I'll tell you why this information is of such interest to me: it shows the in-DB2 CPU cost (i.e., the CPU cost of SQL statement execution) of the DB2 workload by component, and that can be news to people. I could ask a DB2 person, "What's the largest component of your DB2 workload?" and that person might say, "Batch," or "CICS," because he or she thinks that's the case. Then we generate and take a look at a DB2 monitor Accounting Report - Long with data grouped by connection type, and we do the numbers in the aforementioned way (average class 2 CPU CPU time per occurrence -- ensuring that class 2 zIIP CPU time, if any, is added in -- times number of occurrences, for each connection type). People are sometimes surprised by what they see. Maybe the batch DB2 workload isn't king of the hill, after all. What often makes the biggest impression is the relative size of the DRDA workload (which I often refer to as the client-server DB2 workload). It's not unusual for this to be the fastest-growing part of an organization's overall DB2 for z/OS workload, and sometimes it's the largest component of the overall workload. One factor here: at more and more sites, the bulk of new DB2 for z/OS-related application development work involves applications running on off-mainframe application servers, directing SQL statements to a DB2 for z/OS database via DRDA and the DB2 DDF (these statements may take the form of JDBC or ODBC calls, and more and more frequently they include calls -- maybe LOTS of calls to DB2 stored procedures).
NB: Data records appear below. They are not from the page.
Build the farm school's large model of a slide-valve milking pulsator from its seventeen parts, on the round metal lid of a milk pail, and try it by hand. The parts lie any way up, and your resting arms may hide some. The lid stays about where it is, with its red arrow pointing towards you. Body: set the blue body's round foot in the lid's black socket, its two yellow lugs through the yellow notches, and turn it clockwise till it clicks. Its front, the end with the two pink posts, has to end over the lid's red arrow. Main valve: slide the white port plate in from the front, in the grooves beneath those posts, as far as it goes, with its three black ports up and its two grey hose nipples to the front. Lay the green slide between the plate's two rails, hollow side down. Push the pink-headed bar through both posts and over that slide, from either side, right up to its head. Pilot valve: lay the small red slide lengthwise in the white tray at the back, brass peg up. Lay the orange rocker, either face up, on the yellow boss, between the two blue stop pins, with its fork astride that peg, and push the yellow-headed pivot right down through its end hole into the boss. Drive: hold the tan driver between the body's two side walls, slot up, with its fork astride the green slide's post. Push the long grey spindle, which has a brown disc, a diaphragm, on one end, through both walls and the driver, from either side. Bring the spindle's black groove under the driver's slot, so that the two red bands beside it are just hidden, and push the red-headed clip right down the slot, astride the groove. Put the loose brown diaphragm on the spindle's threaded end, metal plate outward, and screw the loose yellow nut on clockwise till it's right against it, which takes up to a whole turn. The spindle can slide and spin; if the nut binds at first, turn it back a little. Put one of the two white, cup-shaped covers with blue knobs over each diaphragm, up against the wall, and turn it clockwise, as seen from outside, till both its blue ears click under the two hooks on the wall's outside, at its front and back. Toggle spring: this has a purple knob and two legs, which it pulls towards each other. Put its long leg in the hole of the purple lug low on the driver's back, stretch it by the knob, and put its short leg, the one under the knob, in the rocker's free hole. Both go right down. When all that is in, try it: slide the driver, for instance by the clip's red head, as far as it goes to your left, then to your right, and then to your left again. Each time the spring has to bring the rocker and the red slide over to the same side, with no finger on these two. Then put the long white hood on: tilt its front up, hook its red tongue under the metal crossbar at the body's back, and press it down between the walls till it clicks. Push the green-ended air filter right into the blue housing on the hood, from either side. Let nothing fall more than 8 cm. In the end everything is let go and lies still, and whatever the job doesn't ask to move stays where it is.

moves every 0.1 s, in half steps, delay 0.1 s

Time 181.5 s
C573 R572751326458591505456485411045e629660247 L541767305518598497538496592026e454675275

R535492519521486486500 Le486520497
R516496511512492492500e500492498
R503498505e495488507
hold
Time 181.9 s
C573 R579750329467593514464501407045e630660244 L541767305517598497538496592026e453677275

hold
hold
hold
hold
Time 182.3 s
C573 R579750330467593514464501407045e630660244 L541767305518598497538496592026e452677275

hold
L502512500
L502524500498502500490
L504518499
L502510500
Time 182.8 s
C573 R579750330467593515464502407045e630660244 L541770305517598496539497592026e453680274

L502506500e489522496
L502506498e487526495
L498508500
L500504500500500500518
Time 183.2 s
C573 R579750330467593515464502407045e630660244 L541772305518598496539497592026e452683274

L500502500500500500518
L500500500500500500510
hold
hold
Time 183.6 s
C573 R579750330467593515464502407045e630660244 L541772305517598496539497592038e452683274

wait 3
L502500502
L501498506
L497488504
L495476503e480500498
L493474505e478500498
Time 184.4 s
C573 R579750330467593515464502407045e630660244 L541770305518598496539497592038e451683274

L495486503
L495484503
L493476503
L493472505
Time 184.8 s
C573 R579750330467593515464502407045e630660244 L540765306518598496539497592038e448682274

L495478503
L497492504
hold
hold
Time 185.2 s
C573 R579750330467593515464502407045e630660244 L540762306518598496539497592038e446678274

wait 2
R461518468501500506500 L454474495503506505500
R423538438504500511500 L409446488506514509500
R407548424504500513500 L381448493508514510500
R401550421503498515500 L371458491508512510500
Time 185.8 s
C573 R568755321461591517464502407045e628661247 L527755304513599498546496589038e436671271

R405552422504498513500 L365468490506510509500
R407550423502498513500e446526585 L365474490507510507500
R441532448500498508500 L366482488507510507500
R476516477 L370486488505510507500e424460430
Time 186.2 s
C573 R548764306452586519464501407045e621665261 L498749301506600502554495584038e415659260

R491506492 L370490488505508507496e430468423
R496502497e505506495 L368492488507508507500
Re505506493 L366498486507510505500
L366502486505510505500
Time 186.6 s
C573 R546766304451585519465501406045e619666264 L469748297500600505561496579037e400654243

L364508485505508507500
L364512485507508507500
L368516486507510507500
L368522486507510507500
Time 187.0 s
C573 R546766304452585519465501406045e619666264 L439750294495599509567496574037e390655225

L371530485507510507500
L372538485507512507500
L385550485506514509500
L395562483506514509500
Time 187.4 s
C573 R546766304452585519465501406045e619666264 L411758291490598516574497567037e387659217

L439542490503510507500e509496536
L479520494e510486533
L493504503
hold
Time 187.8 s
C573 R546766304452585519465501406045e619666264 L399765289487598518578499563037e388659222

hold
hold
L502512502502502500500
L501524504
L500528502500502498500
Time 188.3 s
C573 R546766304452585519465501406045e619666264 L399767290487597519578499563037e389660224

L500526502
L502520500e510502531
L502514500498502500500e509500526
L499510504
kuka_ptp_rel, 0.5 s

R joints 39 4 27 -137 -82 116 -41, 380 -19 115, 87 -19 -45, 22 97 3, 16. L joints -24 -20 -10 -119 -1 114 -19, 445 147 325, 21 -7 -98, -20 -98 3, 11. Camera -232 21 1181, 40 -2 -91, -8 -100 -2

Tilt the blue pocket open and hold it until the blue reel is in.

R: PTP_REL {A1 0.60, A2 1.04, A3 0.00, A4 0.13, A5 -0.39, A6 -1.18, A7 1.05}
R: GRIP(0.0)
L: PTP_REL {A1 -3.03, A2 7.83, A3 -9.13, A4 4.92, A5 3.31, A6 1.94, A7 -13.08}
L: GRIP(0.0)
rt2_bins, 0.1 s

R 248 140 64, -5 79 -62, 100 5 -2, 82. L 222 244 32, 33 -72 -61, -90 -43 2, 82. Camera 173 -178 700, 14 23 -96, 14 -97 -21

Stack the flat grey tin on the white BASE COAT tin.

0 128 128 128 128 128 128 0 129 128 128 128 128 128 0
Another client-server DB2 workload growth factor: a growing number of organizations are providing users with query and reporting tools and allowing them to use these to access data in production, operational DB2 databases. That's right -- BI (business intelligence) work targeting production DB2 for z/OS tables. Yes, this can be done while OLTP and batch programs go against the same data. I've seen it, and it works (it can work particularly well when DB2 is running in data sharing mode on a Parallel Sysplex, and one or two members of the group are dedicated to decision support applications). The DDF connection? The query and reporting tools typically send SQL statements to DB2 using the DRDA protocol (done through DB2 Connect or via one of the IBM Data Server Driver packages).

Whatever the breakdown of your workload, knowing it can help you to see where the demand for SQL statement execution capacity is coming from, and that can help you to deliver support where its needed most (suggestion: try tracking the workload breakdown over time, perhaps presenting the trends graphically in a line chart, with different colored lines for the different components of the overall DB2 workload, or a series of pie charts, the latter with slices for the different workload components).

I'll try to post more entries in the future on other uses of the information that can be found in a DB2 monitor Accounting Report - Long and Statistics Report - Long. For now, look these reports over at your shop. Don't run 'em yet? Get started. You'll be glad you did.